Et dicebat eis: Non est opus valentibus medicus sed male habentibus. Euntes autem discite quid est: Misericordiam volo et non sacrificium. Non enim veni vocare iustos sed peccatores.
Mt 9,12-13
A vocação de Mateus (Mt 9,9-13) é uma das cenas mais teologicamente densas dos Evangelhos Sinópticos. Um cobrador de impostos, figura socialmente desonrada, ritualmente impura por contacto com os gentios e com dinheiro poluído, colaborador da ocupação romana, é chamado à mesa de Jesus e depois acolhido em casa com os seus colegas de profissão e outros «pecadores». A reacção dos fariseus, «por que come o vosso Mestre com os cobradores de impostos e os pecadores», é a reacção da lógica da pureza em face da lógica da misericórdia. A resposta de Jesus, «não vim chamar os justos, mas os pecadores», é uma das auto-declarações mais radicais do Evangelho sobre a natureza da sua missão.

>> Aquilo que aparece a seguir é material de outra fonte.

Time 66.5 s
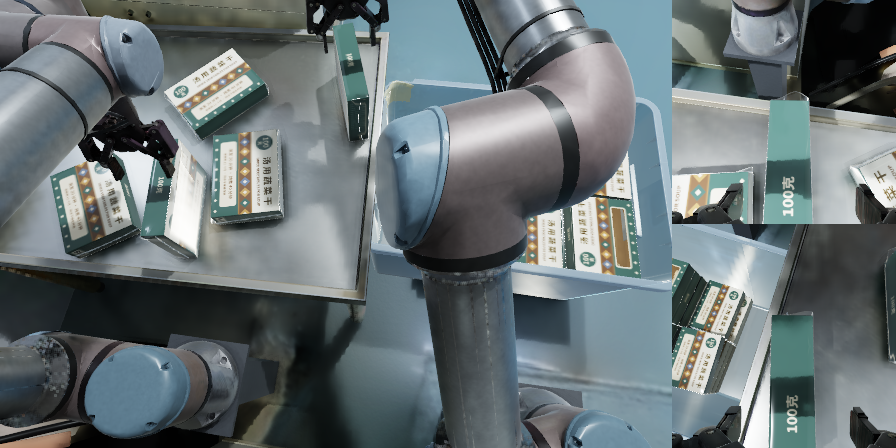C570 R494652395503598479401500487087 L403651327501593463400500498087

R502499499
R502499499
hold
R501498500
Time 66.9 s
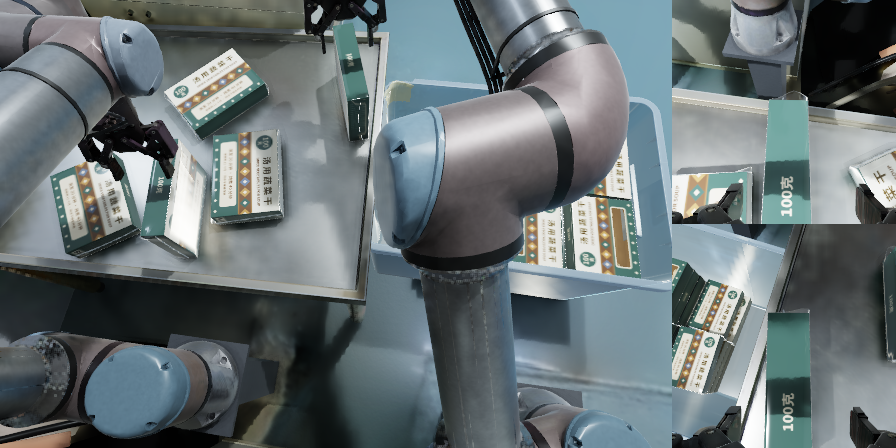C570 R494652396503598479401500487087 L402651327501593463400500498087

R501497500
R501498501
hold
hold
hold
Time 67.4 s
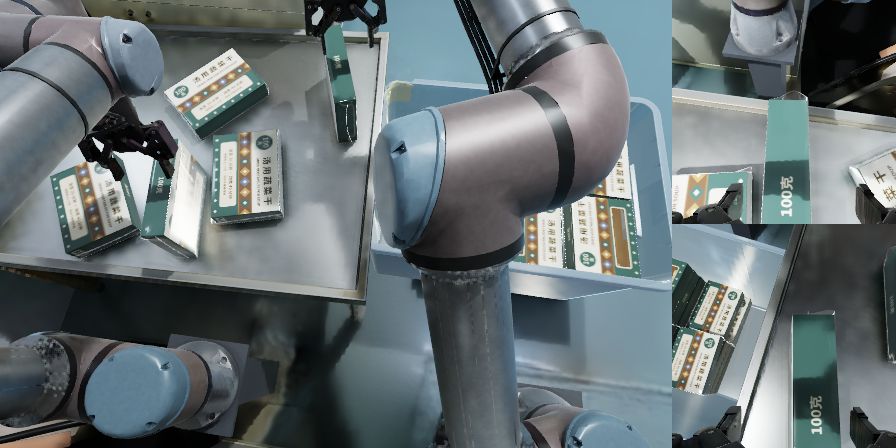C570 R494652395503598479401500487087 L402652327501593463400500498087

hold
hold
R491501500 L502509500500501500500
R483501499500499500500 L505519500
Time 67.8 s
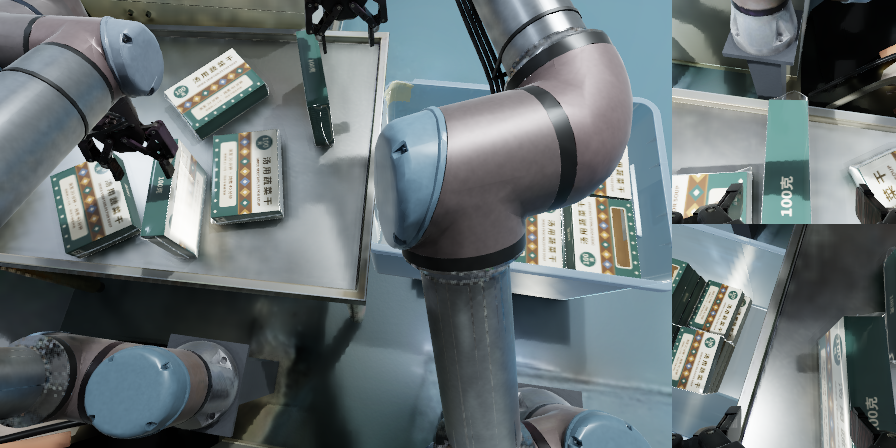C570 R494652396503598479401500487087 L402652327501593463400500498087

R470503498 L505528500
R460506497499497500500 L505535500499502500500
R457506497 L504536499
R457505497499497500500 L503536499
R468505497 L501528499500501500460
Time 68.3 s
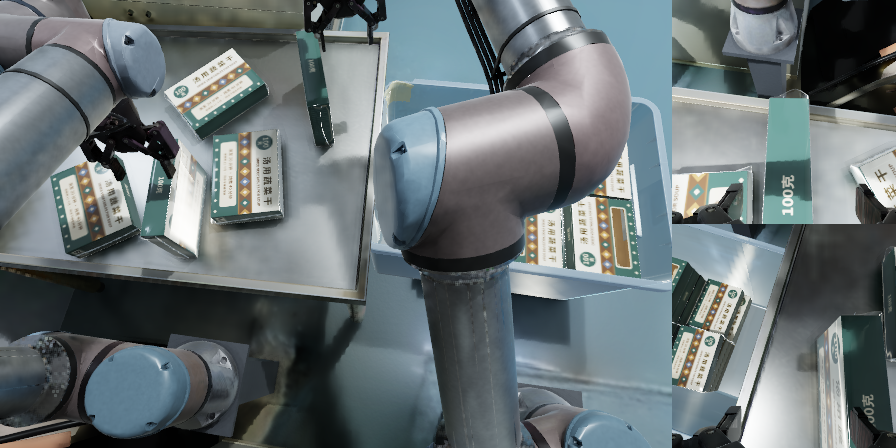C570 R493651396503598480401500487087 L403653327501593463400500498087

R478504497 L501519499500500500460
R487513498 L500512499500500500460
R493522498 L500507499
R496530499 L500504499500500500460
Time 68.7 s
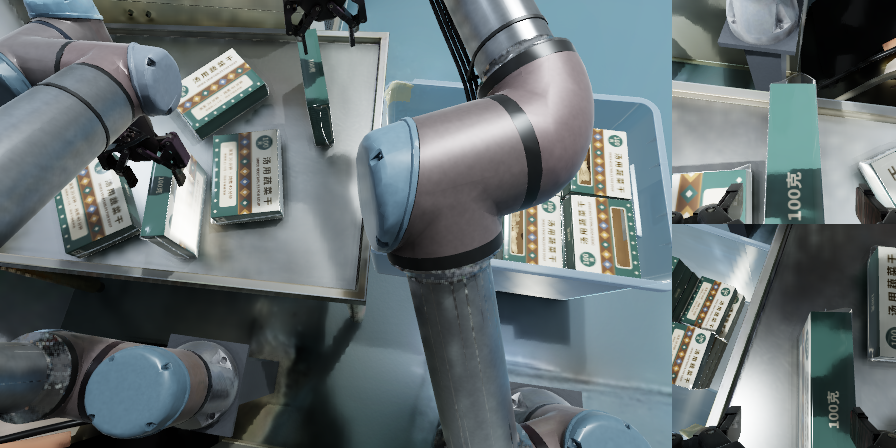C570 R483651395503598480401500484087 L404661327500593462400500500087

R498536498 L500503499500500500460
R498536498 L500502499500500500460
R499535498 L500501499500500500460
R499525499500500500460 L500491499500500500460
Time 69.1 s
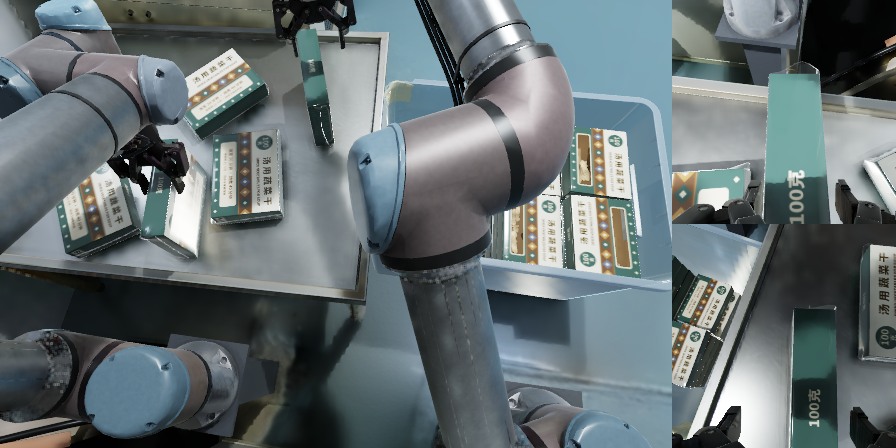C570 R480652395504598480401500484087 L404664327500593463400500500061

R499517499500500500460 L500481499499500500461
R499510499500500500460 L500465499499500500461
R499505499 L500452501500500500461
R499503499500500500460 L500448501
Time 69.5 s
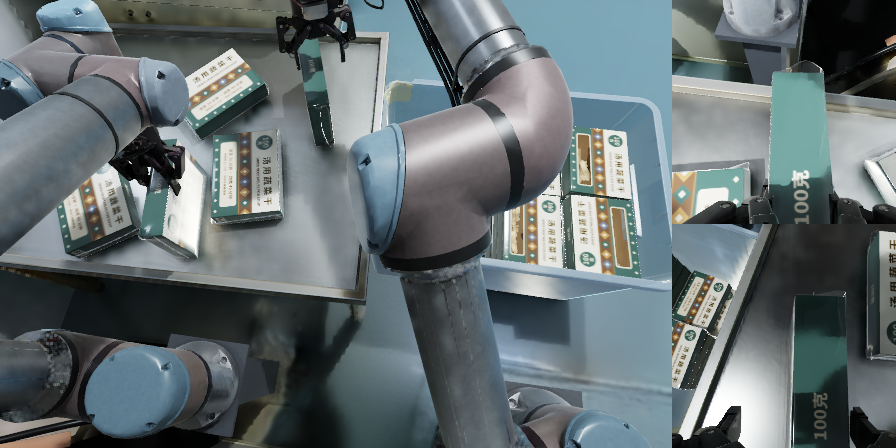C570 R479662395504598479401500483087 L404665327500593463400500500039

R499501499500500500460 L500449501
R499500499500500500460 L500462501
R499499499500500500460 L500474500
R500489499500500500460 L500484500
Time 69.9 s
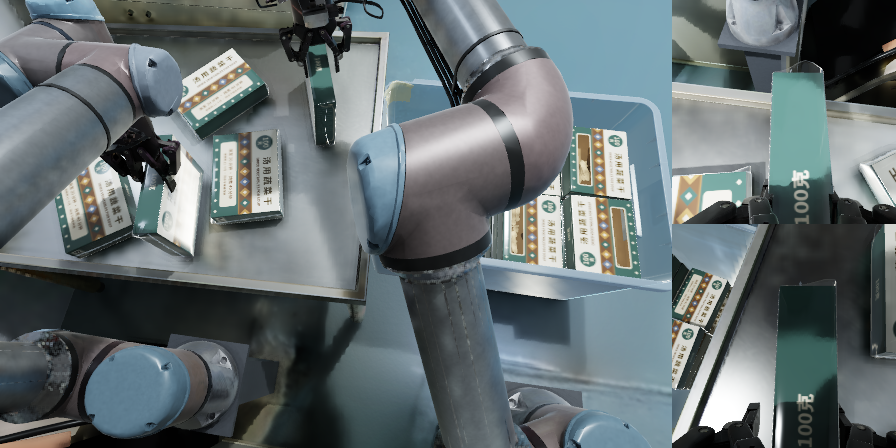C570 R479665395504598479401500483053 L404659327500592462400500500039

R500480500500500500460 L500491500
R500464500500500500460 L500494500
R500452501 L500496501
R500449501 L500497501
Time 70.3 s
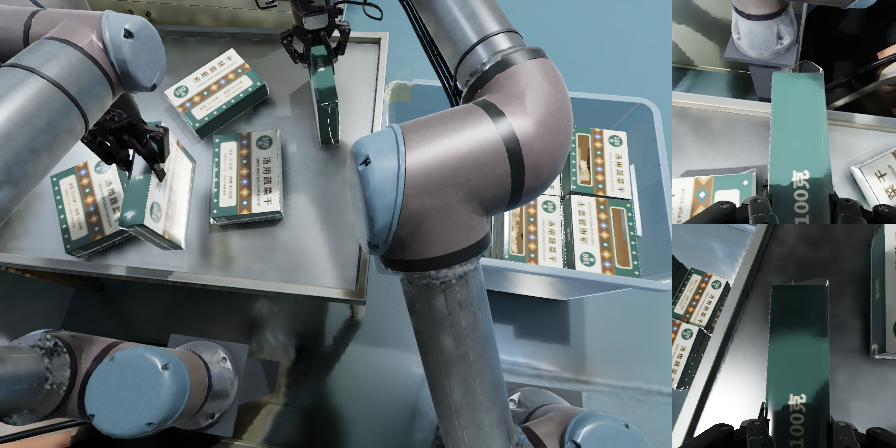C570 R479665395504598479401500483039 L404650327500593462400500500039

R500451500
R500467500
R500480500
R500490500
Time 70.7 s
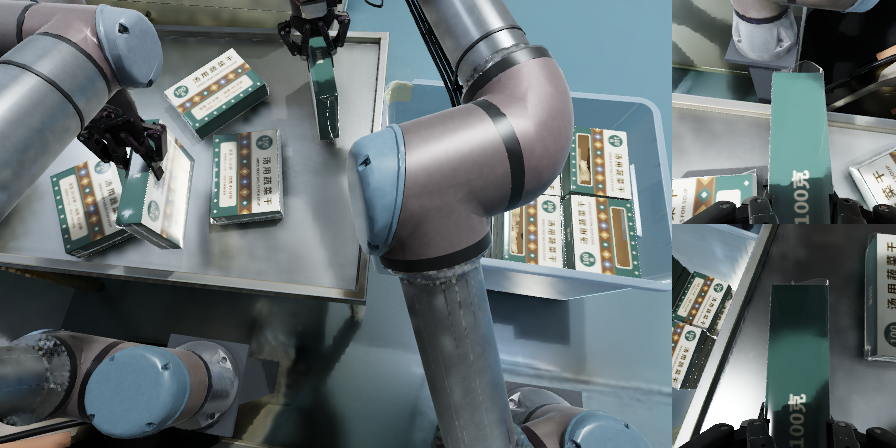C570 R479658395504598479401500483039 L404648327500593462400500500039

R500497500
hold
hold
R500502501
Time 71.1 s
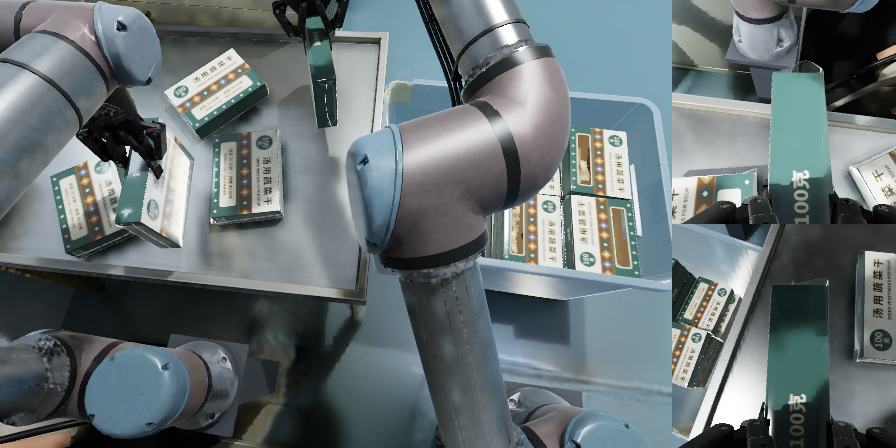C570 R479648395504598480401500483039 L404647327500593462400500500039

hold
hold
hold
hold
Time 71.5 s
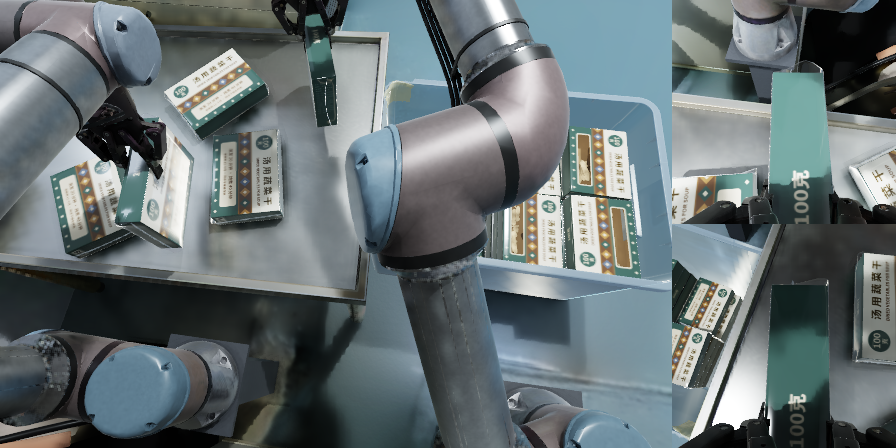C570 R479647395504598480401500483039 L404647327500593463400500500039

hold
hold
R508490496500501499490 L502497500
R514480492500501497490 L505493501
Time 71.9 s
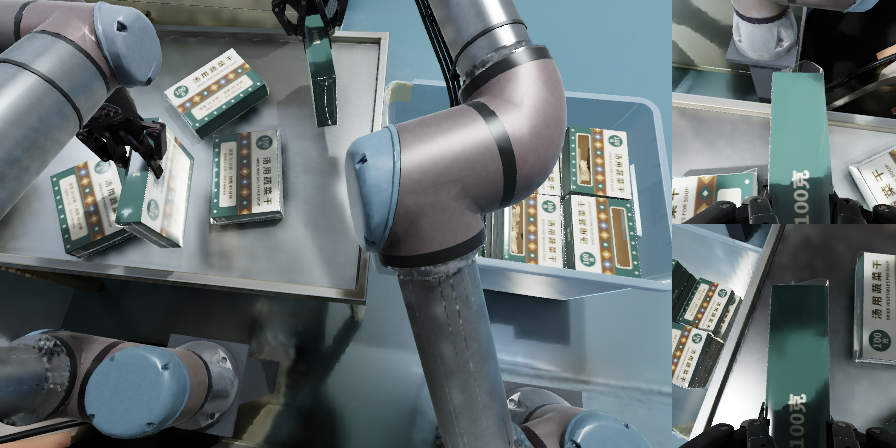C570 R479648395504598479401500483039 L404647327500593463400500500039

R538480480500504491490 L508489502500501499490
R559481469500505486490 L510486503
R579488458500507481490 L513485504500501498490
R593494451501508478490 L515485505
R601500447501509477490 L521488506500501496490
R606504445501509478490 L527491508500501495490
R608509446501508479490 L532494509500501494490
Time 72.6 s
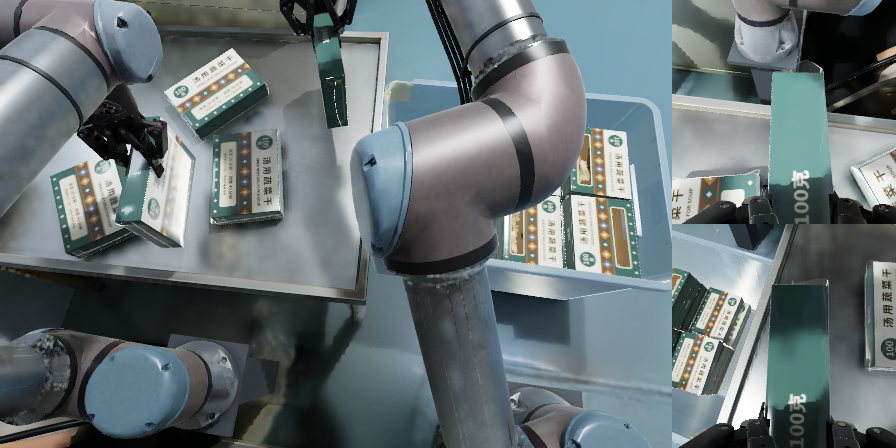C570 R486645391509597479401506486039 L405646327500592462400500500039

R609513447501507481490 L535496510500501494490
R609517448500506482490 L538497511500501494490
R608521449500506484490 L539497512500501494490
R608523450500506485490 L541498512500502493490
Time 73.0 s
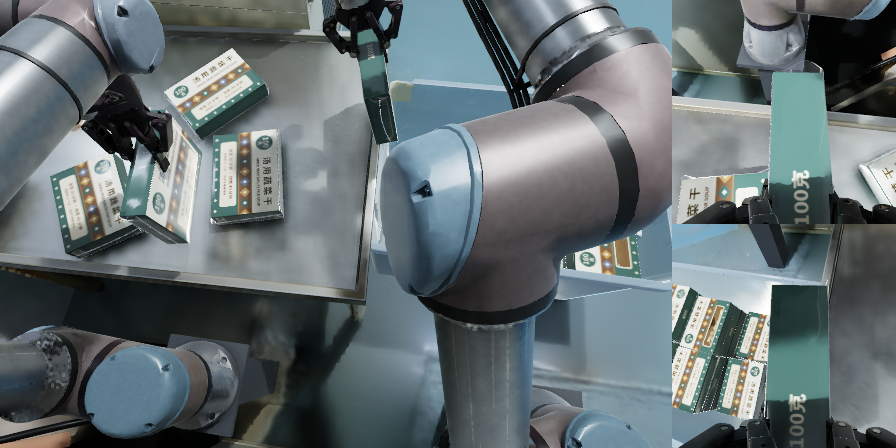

O texto de Oséias citado por Jesus, «misericórdia quero e não sacrifício» (Os 6,6), aparece duas vezes em Mateus (9,13 e 12,7) e é central na teologia mateana: a misericórdia concreta que se manifesta na relação com os que sofrem é superior ao ritual de pureza que se fecha sobre si mesmo. Este princípio, hesed («amor leal», «misericórdia») sobre zebah («sacrifício ritual»), é uma constante da tradição profética israelita, que colocou repetidamente a ética da relação acima do culto sem conversão (cf. Am 5,21-24. Is 1,11-17. Jr 7,22-23. Mq 6,6-8). Jesus insere-se nesta tradição e radicaliza-a: a misericórdia não é apenas preferível ao sacrifício quando este é hipócrita, ela é a forma do sacrifício que Deus quer.
I. A vocação de Mateus: o chamado ao pecador
A brevidade da narrativa da vocação de Mateus, «Jesus viu um homem chamado Mateus sentado no posto de cobrança de impostos e disse-lhe: segue-me. Ele levantou-se e seguiu-O» (Mt 9,9), esconde uma ruptura radical. Mateus abandonou não apenas o emprego mas uma identidade social inteira: a do cobrador de impostos que era ao mesmo tempo rico (relativa ao nível médio da população da Galileia), desonrado (excluído da sinagoga e de muitas relações sociais), e integrado num sistema de poder (a administração romana e de Herodes Antipas). O «levantou-se e seguiu-O» é uma metânoia, uma conversão, que só a autoridade pessoal de Jesus pode explicar.
A sequência imediata, o banquete em casa de Mateus com «muitos cobradores de impostos e pecadores», revela a lógica da conversão no Evangelho de Mateus: a graça recebida transborda imediatamente em partilha. Mateus não se converteu e se afastou do seu mundo anterior de modo ascético: convidou Jesus para dentro do seu mundo, fez de Jesus o centro do seu antigo círculo social. Esta lógica, «a graça que recebi, devo partilhar com os que eram meus», é a lógica da missão que o próprio Mateus narrou em Mt 10 (o discurso de missão) e que Barnabé viveu (cf. Art64). A conversão não é fuga do mundo mas transformação do mundo a partir de dentro.
O facto de ser Mateus o evangelista que narra a sua própria vocação com esta brevidade, sem drama psicológico, sem descrição do estado interior, sem justificação, é em si mesmo teologicamente significativo. Mateus, ao escrever o seu Evangelho, não se colocou em evidência: coloca em evidência Jesus. A sua conversão é descrita em dois verbos, «levantou-se e seguiu», que é exactamente o que importa. Não a psicologia da conversão, não a elaboração da mudança interior, mas o facto da decisão e do seguimento. Esta sobriedade narrativa é em si mesma um fruto da conversão: a humildade de quem sabe que o centro da história não é ele.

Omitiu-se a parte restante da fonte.